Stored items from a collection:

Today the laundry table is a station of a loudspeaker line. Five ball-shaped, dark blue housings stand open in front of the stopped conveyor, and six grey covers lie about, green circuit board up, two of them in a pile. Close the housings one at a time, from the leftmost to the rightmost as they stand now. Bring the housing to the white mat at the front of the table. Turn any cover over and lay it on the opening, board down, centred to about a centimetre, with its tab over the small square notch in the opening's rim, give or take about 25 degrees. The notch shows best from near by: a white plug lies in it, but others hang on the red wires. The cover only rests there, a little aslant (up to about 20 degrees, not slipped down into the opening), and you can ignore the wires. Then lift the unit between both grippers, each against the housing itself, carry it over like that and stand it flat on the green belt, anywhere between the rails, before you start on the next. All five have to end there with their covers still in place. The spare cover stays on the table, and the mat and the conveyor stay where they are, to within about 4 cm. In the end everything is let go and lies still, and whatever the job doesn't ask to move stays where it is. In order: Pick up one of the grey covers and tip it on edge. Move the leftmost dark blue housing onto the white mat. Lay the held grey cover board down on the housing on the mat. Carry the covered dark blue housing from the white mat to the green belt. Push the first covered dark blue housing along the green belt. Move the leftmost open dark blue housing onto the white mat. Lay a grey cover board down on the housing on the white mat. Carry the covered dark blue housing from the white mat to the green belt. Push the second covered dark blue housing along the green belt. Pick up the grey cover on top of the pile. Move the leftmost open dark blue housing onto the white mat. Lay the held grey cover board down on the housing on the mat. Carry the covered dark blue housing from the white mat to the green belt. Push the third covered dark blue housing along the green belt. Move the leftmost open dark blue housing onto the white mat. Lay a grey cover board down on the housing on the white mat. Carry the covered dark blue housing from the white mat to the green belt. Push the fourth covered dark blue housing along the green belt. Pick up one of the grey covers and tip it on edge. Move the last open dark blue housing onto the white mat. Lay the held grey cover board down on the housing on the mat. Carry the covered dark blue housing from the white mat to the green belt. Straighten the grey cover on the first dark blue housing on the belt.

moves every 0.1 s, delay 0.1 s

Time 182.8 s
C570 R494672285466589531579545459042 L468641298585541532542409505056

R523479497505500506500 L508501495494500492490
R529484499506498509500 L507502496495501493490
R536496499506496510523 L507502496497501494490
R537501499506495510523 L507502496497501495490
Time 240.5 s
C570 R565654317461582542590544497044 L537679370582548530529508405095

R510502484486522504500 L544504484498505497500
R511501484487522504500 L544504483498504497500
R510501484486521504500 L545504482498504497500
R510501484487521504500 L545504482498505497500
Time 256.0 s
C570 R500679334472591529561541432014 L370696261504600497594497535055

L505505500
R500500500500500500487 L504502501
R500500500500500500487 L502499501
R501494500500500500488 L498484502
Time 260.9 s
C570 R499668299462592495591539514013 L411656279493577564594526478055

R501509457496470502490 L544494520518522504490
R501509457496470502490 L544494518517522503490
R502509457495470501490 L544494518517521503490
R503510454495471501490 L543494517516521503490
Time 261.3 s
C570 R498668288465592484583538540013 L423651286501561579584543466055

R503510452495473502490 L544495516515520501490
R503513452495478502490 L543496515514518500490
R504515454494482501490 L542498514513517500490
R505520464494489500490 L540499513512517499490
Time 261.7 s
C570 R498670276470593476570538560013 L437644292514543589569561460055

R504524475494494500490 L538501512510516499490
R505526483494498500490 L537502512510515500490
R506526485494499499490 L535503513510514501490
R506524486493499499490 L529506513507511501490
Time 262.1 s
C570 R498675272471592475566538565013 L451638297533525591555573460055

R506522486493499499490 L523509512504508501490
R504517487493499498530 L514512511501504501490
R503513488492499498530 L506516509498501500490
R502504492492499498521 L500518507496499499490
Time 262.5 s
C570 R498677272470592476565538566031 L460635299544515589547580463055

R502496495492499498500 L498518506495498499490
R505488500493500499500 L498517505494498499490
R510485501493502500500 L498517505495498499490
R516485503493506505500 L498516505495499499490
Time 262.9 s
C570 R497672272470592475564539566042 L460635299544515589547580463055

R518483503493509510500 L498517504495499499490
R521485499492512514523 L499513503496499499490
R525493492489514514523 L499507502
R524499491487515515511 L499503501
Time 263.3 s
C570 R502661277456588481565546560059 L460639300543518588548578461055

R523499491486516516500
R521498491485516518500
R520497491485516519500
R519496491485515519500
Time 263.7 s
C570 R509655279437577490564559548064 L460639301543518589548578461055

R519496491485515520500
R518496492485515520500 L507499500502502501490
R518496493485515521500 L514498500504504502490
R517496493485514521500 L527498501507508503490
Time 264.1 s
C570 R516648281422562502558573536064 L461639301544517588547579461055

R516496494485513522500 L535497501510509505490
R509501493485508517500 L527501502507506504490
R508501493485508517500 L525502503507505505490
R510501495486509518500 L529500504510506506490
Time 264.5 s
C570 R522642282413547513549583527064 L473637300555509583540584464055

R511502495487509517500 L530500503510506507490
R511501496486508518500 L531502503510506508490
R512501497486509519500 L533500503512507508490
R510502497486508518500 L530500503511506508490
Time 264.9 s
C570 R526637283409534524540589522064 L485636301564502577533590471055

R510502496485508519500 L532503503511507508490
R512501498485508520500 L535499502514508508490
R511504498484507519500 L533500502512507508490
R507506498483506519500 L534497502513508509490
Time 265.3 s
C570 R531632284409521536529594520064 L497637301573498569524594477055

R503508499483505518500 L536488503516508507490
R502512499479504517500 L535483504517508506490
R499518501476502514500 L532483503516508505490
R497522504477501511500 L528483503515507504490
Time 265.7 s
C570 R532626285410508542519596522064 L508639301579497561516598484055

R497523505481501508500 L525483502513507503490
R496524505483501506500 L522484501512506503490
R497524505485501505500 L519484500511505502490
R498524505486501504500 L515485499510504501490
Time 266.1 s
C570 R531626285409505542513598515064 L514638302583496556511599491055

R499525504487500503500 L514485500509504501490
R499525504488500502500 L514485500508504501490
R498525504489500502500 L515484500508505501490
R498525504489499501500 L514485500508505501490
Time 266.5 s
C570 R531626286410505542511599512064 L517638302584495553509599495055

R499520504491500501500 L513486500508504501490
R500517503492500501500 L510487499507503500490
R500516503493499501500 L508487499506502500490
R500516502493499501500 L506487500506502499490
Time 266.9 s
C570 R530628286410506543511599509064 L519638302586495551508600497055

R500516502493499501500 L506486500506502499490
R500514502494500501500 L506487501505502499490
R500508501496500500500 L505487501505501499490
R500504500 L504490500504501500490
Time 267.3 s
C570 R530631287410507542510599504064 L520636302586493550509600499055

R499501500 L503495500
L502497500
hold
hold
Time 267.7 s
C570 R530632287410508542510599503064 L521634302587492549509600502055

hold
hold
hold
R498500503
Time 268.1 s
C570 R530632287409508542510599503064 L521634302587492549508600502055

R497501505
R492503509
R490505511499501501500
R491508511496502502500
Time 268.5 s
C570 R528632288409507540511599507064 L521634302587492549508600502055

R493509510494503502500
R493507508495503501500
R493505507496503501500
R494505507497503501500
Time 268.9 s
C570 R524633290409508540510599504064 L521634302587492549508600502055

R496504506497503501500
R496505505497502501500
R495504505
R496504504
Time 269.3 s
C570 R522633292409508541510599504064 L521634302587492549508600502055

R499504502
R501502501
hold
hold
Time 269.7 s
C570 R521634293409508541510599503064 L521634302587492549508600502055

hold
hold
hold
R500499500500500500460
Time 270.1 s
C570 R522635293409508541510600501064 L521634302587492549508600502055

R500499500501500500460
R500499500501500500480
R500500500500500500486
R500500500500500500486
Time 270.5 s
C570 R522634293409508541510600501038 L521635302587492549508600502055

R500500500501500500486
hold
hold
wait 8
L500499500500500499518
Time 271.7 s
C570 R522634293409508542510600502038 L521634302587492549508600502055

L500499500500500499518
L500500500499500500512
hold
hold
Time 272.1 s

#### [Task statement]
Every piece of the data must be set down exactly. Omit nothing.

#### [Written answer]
Today the laundry table is a station of a loudspeaker line. Five ball-shaped, dark blue housings stand open in front of the stopped conveyor, and six grey covers lie about, green circuit board up, two of them in a pile. Close the housings one at a time, from the leftmost to the rightmost as they stand now. Bring the housing to the white mat at the front of the table. Turn any cover over and lay it on the opening, board down, centred to about a centimetre, with its tab over the small square notch in the opening's rim, give or take about 25 degrees. The notch shows best from near by: a white plug lies in it, but others hang on the red wires. The cover only rests there, a little aslant (up to about 20 degrees, not slipped down into the opening), and you can ignore the wires. Then lift the unit between both grippers, each against the housing itself, carry it over like that and stand it flat on the green belt, anywhere between the rails, before you start on the next. All five have to end there with their covers still in place. The spare cover stays on the table, and the mat and the conveyor stay where they are, to within about 4 cm. In the end everything is let go and lies still, and whatever the job doesn't ask to move stays where it is. In order: Pick up one of the grey covers and tip it on edge. Move the leftmost dark blue housing onto the white mat. Lay the held grey cover board down on the housing on the mat. Carry the covered dark blue housing from the white mat to the green belt. Push the first covered dark blue housing along the green belt. Move the leftmost open dark blue housing onto the white mat. Lay a grey cover board down on the housing on the white mat. Carry the covered dark blue housing from the white mat to the green belt. Push the second covered dark blue housing along the green belt. Pick up the grey cover on top of the pile. Move the leftmost open dark blue housing onto the white mat. Lay the held grey cover board down on the housing on the mat. Carry the covered dark blue housing from the white mat to the green belt. Push the third covered dark blue housing along the green belt. Move the leftmost open dark blue housing onto the white mat. Lay a grey cover board down on the housing on the white mat. Carry the covered dark blue housing from the white mat to the green belt. Push the fourth covered dark blue housing along the green belt. Pick up one of the grey covers and tip it on edge. Move the last open dark blue housing onto the white mat. Lay the held grey cover board down on the housing on the mat. Carry the covered dark blue housing from the white mat to the green belt. Straighten the grey cover on the first dark blue housing on the belt.

moves every 0.1 s, delay 0.1 s

Time 182.8 s
C570 R494672285466589531579545459042 L468641298585541532542409505056

R523479497505500506500 L508501495494500492490
R529484499506498509500 L507502496495501493490
R536496499506496510523 L507502496497501494490
R537501499506495510523 L507502496497501495490
Time 240.5 s
C570 R565654317461582542590544497044 L537679370582548530529508405095

R510502484486522504500 L544504484498505497500
R511501484487522504500 L544504483498504497500
R510501484486521504500 L545504482498504497500
R510501484487521504500 L545504482498505497500
Time 256.0 s
C570 R500679334472591529561541432014 L370696261504600497594497535055

L505505500
R500500500500500500487 L504502501
R500500500500500500487 L502499501
R501494500500500500488 L498484502
Time 260.9 s
C570 R499668299462592495591539514013 L411656279493577564594526478055

R501509457496470502490 L544494520518522504490
R501509457496470502490 L544494518517522503490
R502509457495470501490 L544494518517521503490
R503510454495471501490 L543494517516521503490
Time 261.3 s
C570 R498668288465592484583538540013 L423651286501561579584543466055

R503510452495473502490 L544495516515520501490
R503513452495478502490 L543496515514518500490
R504515454494482501490 L542498514513517500490
R505520464494489500490 L540499513512517499490
Time 261.7 s
C570 R498670276470593476570538560013 L437644292514543589569561460055

R504524475494494500490 L538501512510516499490
R505526483494498500490 L537502512510515500490
R506526485494499499490 L535503513510514501490
R506524486493499499490 L529506513507511501490
Time 262.1 s
C570 R498675272471592475566538565013 L451638297533525591555573460055

R506522486493499499490 L523509512504508501490
R504517487493499498530 L514512511501504501490
R503513488492499498530 L506516509498501500490
R502504492492499498521 L500518507496499499490
Time 262.5 s
C570 R498677272470592476565538566031 L460635299544515589547580463055

R502496495492499498500 L498518506495498499490
R505488500493500499500 L498517505494498499490
R510485501493502500500 L498517505495498499490
R516485503493506505500 L498516505495499499490
Time 262.9 s
C570 R497672272470592475564539566042 L460635299544515589547580463055

R518483503493509510500 L498517504495499499490
R521485499492512514523 L499513503496499499490
R525493492489514514523 L499507502
R524499491487515515511 L499503501
Time 263.3 s
C570 R502661277456588481565546560059 L460639300543518588548578461055

R523499491486516516500
R521498491485516518500
R520497491485516519500
R519496491485515519500
Time 263.7 s
C570 R509655279437577490564559548064 L460639301543518589548578461055

R519496491485515520500
R518496492485515520500 L507499500502502501490
R518496493485515521500 L514498500504504502490
R517496493485514521500 L527498501507508503490
Time 264.1 s
C570 R516648281422562502558573536064 L461639301544517588547579461055

R516496494485513522500 L535497501510509505490
R509501493485508517500 L527501502507506504490
R508501493485508517500 L525502503507505505490
R510501495486509518500 L529500504510506506490
Time 264.5 s
C570 R522642282413547513549583527064 L473637300555509583540584464055

R511502495487509517500 L530500503510506507490
R511501496486508518500 L531502503510506508490
R512501497486509519500 L533500503512507508490
R510502497486508518500 L530500503511506508490
Time 264.9 s
C570 R526637283409534524540589522064 L485636301564502577533590471055

R510502496485508519500 L532503503511507508490
R512501498485508520500 L535499502514508508490
R511504498484507519500 L533500502512507508490
R507506498483506519500 L534497502513508509490
Time 265.3 s
C570 R531632284409521536529594520064 L497637301573498569524594477055

R503508499483505518500 L536488503516508507490
R502512499479504517500 L535483504517508506490
R499518501476502514500 L532483503516508505490
R497522504477501511500 L528483503515507504490
Time 265.7 s
C570 R532626285410508542519596522064 L508639301579497561516598484055

R497523505481501508500 L525483502513507503490
R496524505483501506500 L522484501512506503490
R497524505485501505500 L519484500511505502490
R498524505486501504500 L515485499510504501490
Time 266.1 s
C570 R531626285409505542513598515064 L514638302583496556511599491055

R499525504487500503500 L514485500509504501490
R499525504488500502500 L514485500508504501490
R498525504489500502500 L515484500508505501490
R498525504489499501500 L514485500508505501490
Time 266.5 s
C570 R531626286410505542511599512064 L517638302584495553509599495055

R499520504491500501500 L513486500508504501490
R500517503492500501500 L510487499507503500490
R500516503493499501500 L508487499506502500490
R500516502493499501500 L506487500506502499490
Time 266.9 s
C570 R530628286410506543511599509064 L519638302586495551508600497055

R500516502493499501500 L506486500506502499490
R500514502494500501500 L506487501505502499490
R500508501496500500500 L505487501505501499490
R500504500 L504490500504501500490
Time 267.3 s
C570 R530631287410507542510599504064 L520636302586493550509600499055

R499501500 L503495500
L502497500
hold
hold
Time 267.7 s
C570 R530632287410508542510599503064 L521634302587492549509600502055

hold
hold
hold
R498500503
Time 268.1 s
C570 R530632287409508542510599503064 L521634302587492549508600502055

R497501505
R492503509
R490505511499501501500
R491508511496502502500
Time 268.5 s
C570 R528632288409507540511599507064 L521634302587492549508600502055

R493509510494503502500
R493507508495503501500
R493505507496503501500
R494505507497503501500
Time 268.9 s
C570 R524633290409508540510599504064 L521634302587492549508600502055

R496504506497503501500
R496505505497502501500
R495504505
R496504504
Time 269.3 s
C570 R522633292409508541510599504064 L521634302587492549508600502055

R499504502
R501502501
hold
hold
Time 269.7 s
C570 R521634293409508541510599503064 L521634302587492549508600502055

hold
hold
hold
R500499500500500500460
Time 270.1 s
C570 R522635293409508541510600501064 L521634302587492549508600502055

R500499500501500500460
R500499500501500500480
R500500500500500500486
R500500500500500500486
Time 270.5 s
C570 R522634293409508541510600501038 L521635302587492549508600502055

R500500500501500500486
hold
hold
wait 8
L500499500500500499518
Time 271.7 s
C570 R522634293409508542510600502038 L521634302587492549508600502055

L500499500500500499518
L500500500499500500512
hold
hold
Time 272.1 s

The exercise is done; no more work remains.